- Occupations: Actress, director

= Tanima Sen =

Bengali film and television actress

Tanima Sen is a Bengali film and television actress.

== Acting career ==

=== Theatre ===
Though Sen is mainly popular as a film and television actress, she started as a theatre artist. In 1984, she made her acting debut in a local theatre group. In 1985, she acted in a play named Baluchari, which was staged at the Star Theatre, Kolkata and continued for 500 shows. Besides acting, she has written plays. A play, Swarger Kache, was staged by Bengali theatre group Rangmahal.

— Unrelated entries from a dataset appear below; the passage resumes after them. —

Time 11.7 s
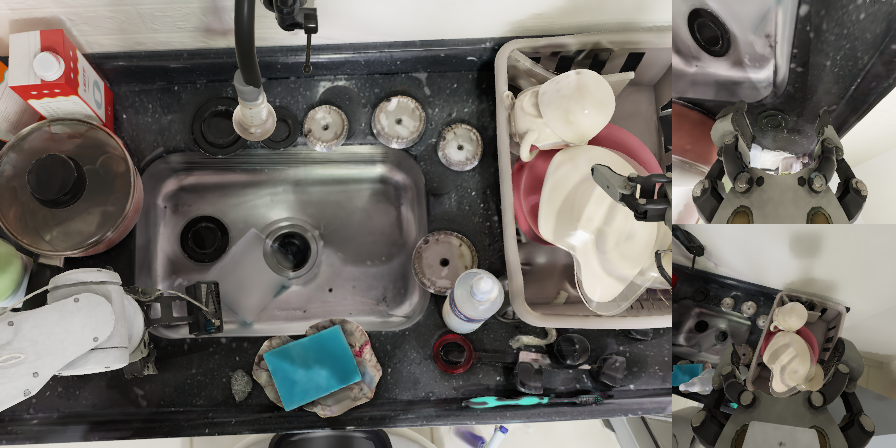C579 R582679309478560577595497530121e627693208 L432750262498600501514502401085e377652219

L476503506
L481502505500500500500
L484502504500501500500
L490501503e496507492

In 1994, she started her own theatre group, Shyambazar Apalak.

=== Television ===
In 1995–96, Sen was first cast in a television serial, Jodi Emon Hoto. She has worked in serials like Janmabhumi, Roopkotha, Labonyer Sangsar, Swaragini-Jodein Rishton Ke Sur and Pandemonium.

== Filmography ==

=== Films ===
- Gogoler Kirti
- Obhishopto Nighty
- Classmate (2012) (Unreleased) actor
- Pather Sesh Kothay (2012) director, producer, story
- Prem By Chance (2010) actor
- Bondhu Eso Tumi (2010) actor
- Brake Fail (2009) actor
- Premer Phande Kakatua (2009) actor
- Bor Aasbe Ekhuni (2008) actor
- Jinon Rang Berang (2008)
- Ghare & Baire (2018)
- Konttho (2019)
- Pataligunjer Putul Khela (2025)
- Shreeman v/s Shreemati (2025)

=== Television ===
- Janmabhumi
- Roopkotha
- Labonyer Sangsar
- Sasuri Zindabad (Zee Bangla)
- Bibi Chowdhurani as Bibi and Mini's Grandmother.( Zee Bangla)
- Swaragini - Jodein Rishton Ke Sur as Shobha Bose. (Colors)
- Premer Phande as Rishi's Grandmother(Zee Bangla)
- Pandemonium
- Kajallata as Shobha ( Colours Bangla)
- Devi Chaudhurani (TV Show) as Brojeswar's Grandmother. (Star Jalsha)
- Soudaminir Songshar as Harisadhan's elder Sister.(Zee Bangla)
- Ranna Banna (Anchor now replaced by (Aparajita Adhay) along with Raktim Mitra) (Star Jalsha)
- Phirki as Sunanda Singha Roy (Zee Bangla)
- Sanjher Baati as Bonolata Dastidaar.( Star Jalsha)

=== Plays ===
- Baluchari (1985)
- Kacher Putul
- Swikarakti
- Ghar- Jamai (1989)
- Swarger Kache (playwright)

== Awards ==
- Zee Bangla award for 1) "Dhyattarika" and 2) "Labonnoyer Sansar" (twice)
- Uttam Kumar Smriti Award (twice)
- Hemanta Kumar Smriti (memorial) award.
- Shyamal Mitra Smriti (memorial) award.
- Shubendu Smriti (memorial) award.
- Pramathesh Barua Smriti (memorial) award.
- Vivek Samman award.
- Dishari Award for her roles in theatre.